• john wilbanks' blog by john wilbanks

    Agitating for innovation through open licensing and good technology.

    • On a data commons

      Sunday, 11 May 2008 - 15:14 UTC

      One offshoot of this data licensing discussion is that we really are throwing data online without a lot of thought. Someone’s going to need to fund this stuff and it’s not going to be cheap. I have started using the quip “open data is free as in a puppy” in my talks (hat tip to Anna Gold, in whose talk I first heard the phrase).

      Cameron Neylon has a must-read post on the this aspect of the data commons :

      So I started with the notion of paying researchers to make data available, originally phrased as ‘pay the journals to buy papers’. What I really meant was paying people to put research results somewhere useful. So let us imagine we can pay people to deposit data (we’ll figure out how later). We don’t want to be swamped with rubbish so the data has to be well structured, tagged up and machine readable. If we’re paying for it, we set the standards. We also want to encourage re-use of data, perhaps by paying a premium for the deposition of data that re-uses other data. And in turn, perhaps pay a premium to those whose data is re-used.

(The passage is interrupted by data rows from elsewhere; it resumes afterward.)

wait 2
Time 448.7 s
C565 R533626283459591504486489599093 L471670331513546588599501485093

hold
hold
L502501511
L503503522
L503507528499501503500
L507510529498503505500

      Funders are putting hundreds of millions into data centres that no-one is too sure what to do with. Maybe that money could be used more effectively to drive data deposition quality. Some funders may also see this as a good model for direct funding. Putting money in to drive the generation of specific data set. Channel funding through the foundation to pay groups to deposit the results rather than pay them to do the research. For small foundations or charitable concerns this may be a much more effective means of driving the outcomes they want.

      Last updated: Sunday, 11 May 2008 - 15:14 UTC

      • Comments

        • Date:
          Monday, 09 Jun 2008 - 23:06 UTC
          sebastian gonzalez said:

          This remember me an interview I made to a CS about open acces to data a week ago. Is in spanish, but I will quote and translate some ideas here:

          *The problem:

          1.- Scientific investigation is a circus. Every one measures what they want.

          2.- This is made with money from the government the most of the time.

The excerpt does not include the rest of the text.